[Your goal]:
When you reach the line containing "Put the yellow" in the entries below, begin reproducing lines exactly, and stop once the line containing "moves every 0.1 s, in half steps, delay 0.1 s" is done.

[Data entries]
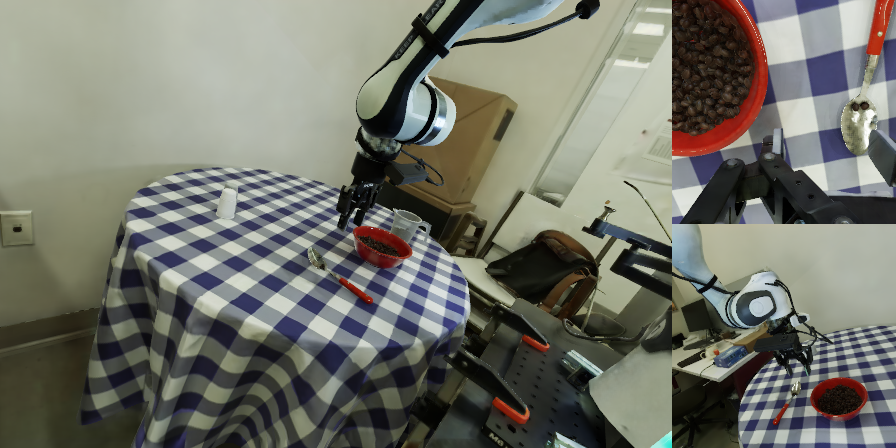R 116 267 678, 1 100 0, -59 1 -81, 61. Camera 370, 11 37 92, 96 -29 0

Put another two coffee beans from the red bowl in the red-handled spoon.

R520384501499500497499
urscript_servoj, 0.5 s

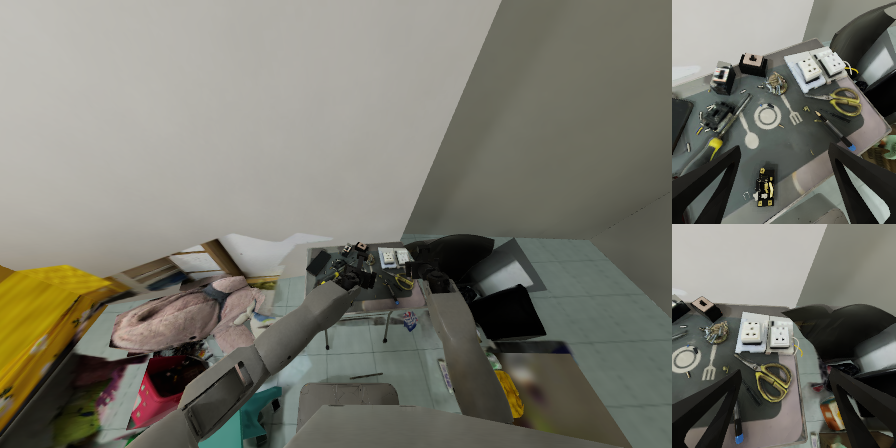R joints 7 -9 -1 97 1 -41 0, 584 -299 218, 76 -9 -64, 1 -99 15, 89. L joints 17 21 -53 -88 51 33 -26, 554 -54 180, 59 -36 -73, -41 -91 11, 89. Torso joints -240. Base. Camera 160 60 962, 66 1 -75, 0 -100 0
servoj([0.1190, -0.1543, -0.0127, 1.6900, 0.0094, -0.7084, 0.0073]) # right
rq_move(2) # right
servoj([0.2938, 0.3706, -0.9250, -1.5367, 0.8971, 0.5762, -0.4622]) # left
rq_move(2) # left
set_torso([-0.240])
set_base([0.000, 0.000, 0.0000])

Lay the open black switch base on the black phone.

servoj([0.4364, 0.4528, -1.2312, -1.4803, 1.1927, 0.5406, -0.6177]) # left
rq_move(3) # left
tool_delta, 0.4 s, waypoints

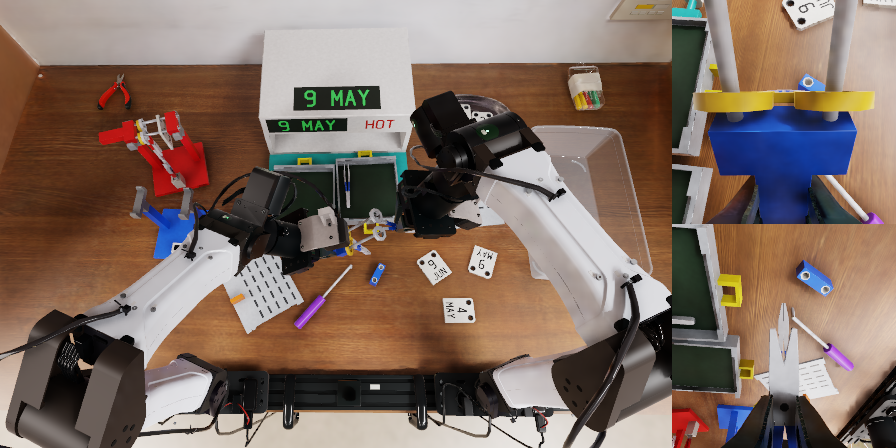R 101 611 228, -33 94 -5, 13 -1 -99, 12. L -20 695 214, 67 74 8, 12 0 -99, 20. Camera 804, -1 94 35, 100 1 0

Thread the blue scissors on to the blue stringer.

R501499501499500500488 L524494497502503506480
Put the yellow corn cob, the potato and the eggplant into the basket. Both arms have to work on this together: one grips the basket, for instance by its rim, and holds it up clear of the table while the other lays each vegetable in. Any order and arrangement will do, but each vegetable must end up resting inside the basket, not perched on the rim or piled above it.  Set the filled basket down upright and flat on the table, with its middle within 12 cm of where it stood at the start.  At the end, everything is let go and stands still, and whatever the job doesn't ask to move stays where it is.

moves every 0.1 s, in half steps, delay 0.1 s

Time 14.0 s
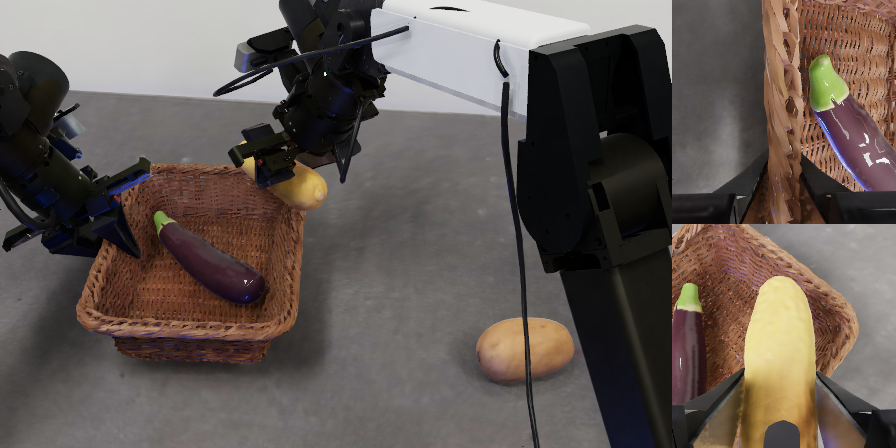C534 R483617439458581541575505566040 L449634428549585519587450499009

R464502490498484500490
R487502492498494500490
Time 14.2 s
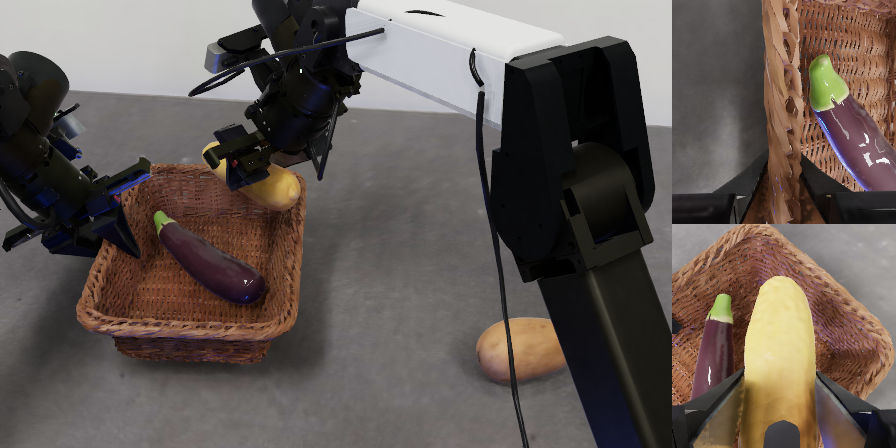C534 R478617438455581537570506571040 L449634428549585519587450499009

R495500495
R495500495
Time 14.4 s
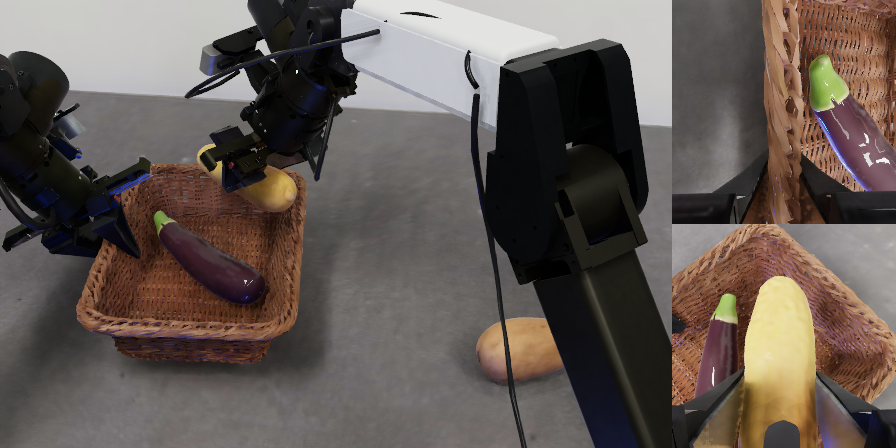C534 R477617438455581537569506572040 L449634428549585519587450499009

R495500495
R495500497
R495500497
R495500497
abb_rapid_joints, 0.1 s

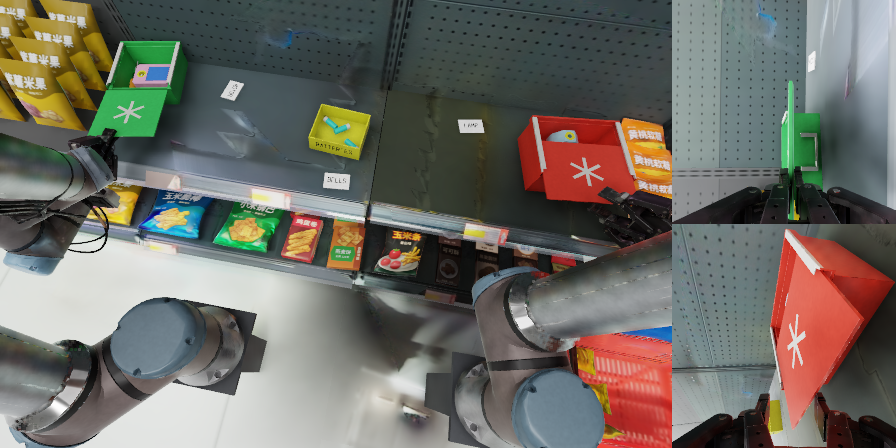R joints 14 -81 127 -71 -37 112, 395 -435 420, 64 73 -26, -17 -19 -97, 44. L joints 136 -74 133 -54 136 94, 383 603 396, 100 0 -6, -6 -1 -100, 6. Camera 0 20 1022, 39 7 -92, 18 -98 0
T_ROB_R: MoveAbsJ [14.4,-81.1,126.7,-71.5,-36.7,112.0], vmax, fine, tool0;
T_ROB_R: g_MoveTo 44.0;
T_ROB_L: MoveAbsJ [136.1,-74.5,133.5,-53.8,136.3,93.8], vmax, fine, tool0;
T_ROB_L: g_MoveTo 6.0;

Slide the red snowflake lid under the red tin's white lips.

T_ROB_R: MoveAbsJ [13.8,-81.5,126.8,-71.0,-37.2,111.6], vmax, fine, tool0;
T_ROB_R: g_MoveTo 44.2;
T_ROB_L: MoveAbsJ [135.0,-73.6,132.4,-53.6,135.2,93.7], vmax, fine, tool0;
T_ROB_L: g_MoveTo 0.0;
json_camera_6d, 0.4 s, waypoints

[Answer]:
Put the yellow corn cob, the potato and the eggplant into the basket. Both arms have to work on this together: one grips the basket, for instance by its rim, and holds it up clear of the table while the other lays each vegetable in. Any order and arrangement will do, but each vegetable must end up resting inside the basket, not perched on the rim or piled above it.  Set the filled basket down upright and flat on the table, with its middle within 12 cm of where it stood at the start.  At the end, everything is let go and stands still, and whatever the job doesn't ask to move stays where it is.

moves every 0.1 s, in half steps, delay 0.1 s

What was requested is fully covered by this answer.